CSI’s Name Could Be Changed to “Richmond College”

CSI Drafts New Strategic Priorities & Goals for the Next 5 Years

By: Steven Aiello

Following a complex two year long process, and with input from students and faculty, CSI was able to construct a plan for its strategic priorities and goals for the future.

According to President Fritz, the proposed ideas for strategic planning reflect “how we want to frame our institution and frame the next five years.”

The process for drafting strategic priorities began in Fall 2015, when a new strategic plan was proposed at the Institutional Planning Committee.

Due to difficulties and budget conflicts, the planning process was delayed until Spring 2017, during which time, the existing strategic plan expired.

In February 2017, the IPC created six possible strategic priorities, and teams were formed to discuss potential goals for the campus. Discussions proceeded at the IPC for the following months with input from deans and College Council, culminating in a meeting to discuss the draft of the strategic priorities.

The meeting, held at the Green Dolphin Lounge at 1C on October 3, incorporated faculty members and students alike to discuss each strategic priority.

Ideas were deliberated at six individual tables, one for each respective priority.

The six priorities were student success, global engagement, borough stewardship, destination campus, scholarship-driven education and resource management, which are intended to ensure the best possible experience for students on campus and/or help make the most of students’ potential.

“When there’s that much opportunity, we need a plan to guide that [opportunity]”, remarked President Fritz.

  Student success, which focuses on providing students with a better educational experience, proposed that CSI provide more opportunities to communicate on campus, such as a blog for students to voice opinions on.

Additional forms of registration were also suggested by members.

Global engagement, focused on familiarizing students with global affairs and incorporating global elements in CSI, and proposed a greater focus on embedding global engagement into the curriculum of CSI, in addition to encouraging international affairs on campus.

Further suggestions for investing in international studies and international students were also voiced. These ideas were proposed with the interest of keeping CSI a liberal arts and sciences college.

Borough stewardship focused on the relation and mutual benefit between CSI (faculty and students alike) and the borough, arguing in favor of improving relations.

Attendees attested that CSI had “great community engagement work”, but that it was “isolated.”

Catherine Lavender, a professor for the Department of History and meeting attendee, argued “the perception off of our campus is often not very accurate…a lot of people in the Staten Island community don’t know what happens on our campus and what students, staff and faculty do here.”
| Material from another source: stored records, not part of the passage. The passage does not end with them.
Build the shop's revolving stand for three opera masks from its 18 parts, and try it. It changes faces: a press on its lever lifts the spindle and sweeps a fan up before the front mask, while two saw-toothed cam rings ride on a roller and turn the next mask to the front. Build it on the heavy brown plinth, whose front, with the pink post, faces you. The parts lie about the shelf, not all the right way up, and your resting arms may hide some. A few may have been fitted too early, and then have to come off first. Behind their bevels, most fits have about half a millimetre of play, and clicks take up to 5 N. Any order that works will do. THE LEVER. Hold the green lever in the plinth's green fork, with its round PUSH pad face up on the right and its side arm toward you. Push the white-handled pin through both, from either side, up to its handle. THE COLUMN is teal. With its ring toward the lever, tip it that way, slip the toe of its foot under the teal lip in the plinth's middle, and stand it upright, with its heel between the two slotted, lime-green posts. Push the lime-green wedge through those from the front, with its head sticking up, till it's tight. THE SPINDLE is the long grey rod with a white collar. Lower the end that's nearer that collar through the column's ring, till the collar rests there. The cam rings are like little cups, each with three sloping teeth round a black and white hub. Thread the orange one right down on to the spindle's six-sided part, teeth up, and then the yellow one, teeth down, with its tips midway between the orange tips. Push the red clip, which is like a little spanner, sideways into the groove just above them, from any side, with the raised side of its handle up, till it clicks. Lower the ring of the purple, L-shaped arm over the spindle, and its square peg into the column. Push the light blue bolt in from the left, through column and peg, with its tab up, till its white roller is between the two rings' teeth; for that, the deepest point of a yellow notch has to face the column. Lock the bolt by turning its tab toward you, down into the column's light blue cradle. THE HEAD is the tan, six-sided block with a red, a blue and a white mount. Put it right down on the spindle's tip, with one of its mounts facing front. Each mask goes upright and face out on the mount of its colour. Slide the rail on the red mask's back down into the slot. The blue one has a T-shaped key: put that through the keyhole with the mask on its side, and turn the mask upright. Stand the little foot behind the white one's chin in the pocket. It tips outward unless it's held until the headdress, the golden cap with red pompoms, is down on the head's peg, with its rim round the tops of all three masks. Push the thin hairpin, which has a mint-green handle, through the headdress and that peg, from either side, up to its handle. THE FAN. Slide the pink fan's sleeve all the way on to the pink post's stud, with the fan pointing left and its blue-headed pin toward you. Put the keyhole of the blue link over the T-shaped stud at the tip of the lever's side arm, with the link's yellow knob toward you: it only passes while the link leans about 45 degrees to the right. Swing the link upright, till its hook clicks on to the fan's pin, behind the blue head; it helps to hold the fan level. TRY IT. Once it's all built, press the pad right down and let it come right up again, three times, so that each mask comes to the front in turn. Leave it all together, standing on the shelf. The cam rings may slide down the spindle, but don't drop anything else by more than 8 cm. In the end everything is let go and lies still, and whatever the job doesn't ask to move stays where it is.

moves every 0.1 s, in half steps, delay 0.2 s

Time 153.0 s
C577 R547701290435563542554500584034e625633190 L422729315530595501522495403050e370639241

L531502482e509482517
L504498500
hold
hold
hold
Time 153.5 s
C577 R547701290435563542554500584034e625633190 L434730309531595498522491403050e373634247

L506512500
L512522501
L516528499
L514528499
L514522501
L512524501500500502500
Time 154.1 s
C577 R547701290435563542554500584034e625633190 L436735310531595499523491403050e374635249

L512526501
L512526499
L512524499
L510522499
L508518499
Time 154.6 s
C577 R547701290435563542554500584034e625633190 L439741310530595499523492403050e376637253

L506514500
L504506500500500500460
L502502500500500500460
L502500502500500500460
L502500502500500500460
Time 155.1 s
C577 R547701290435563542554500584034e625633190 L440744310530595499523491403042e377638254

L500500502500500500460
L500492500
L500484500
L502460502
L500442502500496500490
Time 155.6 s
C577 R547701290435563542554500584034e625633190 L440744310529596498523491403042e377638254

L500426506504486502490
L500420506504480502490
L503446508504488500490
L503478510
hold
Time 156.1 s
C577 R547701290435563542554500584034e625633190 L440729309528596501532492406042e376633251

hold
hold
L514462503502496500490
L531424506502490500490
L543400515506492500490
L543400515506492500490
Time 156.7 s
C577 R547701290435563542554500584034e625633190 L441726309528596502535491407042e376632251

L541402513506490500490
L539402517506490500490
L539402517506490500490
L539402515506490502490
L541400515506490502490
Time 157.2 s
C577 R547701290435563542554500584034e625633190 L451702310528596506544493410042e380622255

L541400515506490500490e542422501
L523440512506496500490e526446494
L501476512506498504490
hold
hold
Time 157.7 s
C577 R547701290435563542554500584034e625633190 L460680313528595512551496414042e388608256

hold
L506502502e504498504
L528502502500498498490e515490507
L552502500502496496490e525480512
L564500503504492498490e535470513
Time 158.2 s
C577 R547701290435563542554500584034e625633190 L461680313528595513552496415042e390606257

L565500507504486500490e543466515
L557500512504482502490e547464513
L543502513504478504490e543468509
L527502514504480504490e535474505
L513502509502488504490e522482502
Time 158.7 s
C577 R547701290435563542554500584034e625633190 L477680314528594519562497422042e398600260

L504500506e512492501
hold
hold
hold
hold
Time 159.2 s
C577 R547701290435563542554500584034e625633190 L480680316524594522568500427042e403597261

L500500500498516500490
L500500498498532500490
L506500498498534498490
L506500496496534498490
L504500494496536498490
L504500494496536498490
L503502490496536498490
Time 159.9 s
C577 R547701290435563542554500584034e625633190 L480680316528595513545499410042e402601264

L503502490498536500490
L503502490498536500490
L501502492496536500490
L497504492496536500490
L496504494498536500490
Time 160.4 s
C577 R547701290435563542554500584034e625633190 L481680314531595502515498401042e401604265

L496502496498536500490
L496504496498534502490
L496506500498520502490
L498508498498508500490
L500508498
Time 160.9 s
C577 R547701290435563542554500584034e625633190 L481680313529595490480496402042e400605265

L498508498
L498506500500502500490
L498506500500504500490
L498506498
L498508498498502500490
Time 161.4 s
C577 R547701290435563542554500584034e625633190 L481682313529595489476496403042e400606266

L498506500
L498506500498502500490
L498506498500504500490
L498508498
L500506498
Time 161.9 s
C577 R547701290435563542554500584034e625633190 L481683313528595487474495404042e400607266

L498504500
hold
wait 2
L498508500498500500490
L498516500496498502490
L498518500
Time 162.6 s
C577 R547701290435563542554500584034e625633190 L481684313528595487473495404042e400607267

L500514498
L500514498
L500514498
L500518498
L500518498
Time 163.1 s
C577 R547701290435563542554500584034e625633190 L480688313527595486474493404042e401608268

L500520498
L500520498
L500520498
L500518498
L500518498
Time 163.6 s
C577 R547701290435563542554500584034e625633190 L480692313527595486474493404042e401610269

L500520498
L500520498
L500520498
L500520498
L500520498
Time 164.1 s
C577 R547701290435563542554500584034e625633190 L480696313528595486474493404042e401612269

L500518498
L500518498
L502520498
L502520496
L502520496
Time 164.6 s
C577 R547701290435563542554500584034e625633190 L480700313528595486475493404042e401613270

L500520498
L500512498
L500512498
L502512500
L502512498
It was suggested that CSI enlist ambassadors, most likely through a new program, to visit high schools and discuss the benefits of CSI and what the institution holds.

It was also suggested that we change the name from CSI to “Richmond College,” the institution’s old name, as attendees claimed that CSI “lives in the shadow of CUNY.”

It was argued the name change would create a greater connection between campus and borough, giving CSI a stronger identity in the process, though the process would take an unknown amount of time.

Destination campus, refers to the overall look and feel of the campus to make a “destination” for students, which cited many pros and cons with the aforementioned looks and feelings of CSI.

Pros listed included the natural surroundings, general diversity and how CSI was more comprehensive than most campuses, while cons included student-faculty miscommunications, complex systems for completing tasks and poor transportation around campus.

More housing to increase engagement between student and faculty, and to improve campus pride through things such as alumni associations, were also considered to make CSI feel more desirable for incoming students.

Scholarship-driven education centered on providing students with more specific, higher forms of education and degrees or scholarships, was proposed to provide access to academic excellence through doctoral level degrees/classes, adding dedicated learning venues for higher level classes or doctoral level degrees and the potential introduction of associate’s programs.

It was also suggested that adjunct faculty be involved with these programs and that students on campus be engaged in these efforts.

Resource management, the final priority, focused on the control and allocation of campus budget and its resources.  

Proposed ideas included using CUNY metrics for space allocation, reviewing previews against priorities to better align budget distribution, recruiting more interstate students through the offer of scholarships, improving partnerships with associate colleges, providing VIP and hourly parking, and being able to outsource resources, albeit only when necessary or appropriate.

Although the proposal to change the name “CSI” to “Richmond College” could take until 2018, all other strategic priorities and ideas are to be endorsed by the College Council this October or the following November.

A convocation is then scheduled for December, at which point CSI should officially have its Strategic Priorities for 2017 to 2022.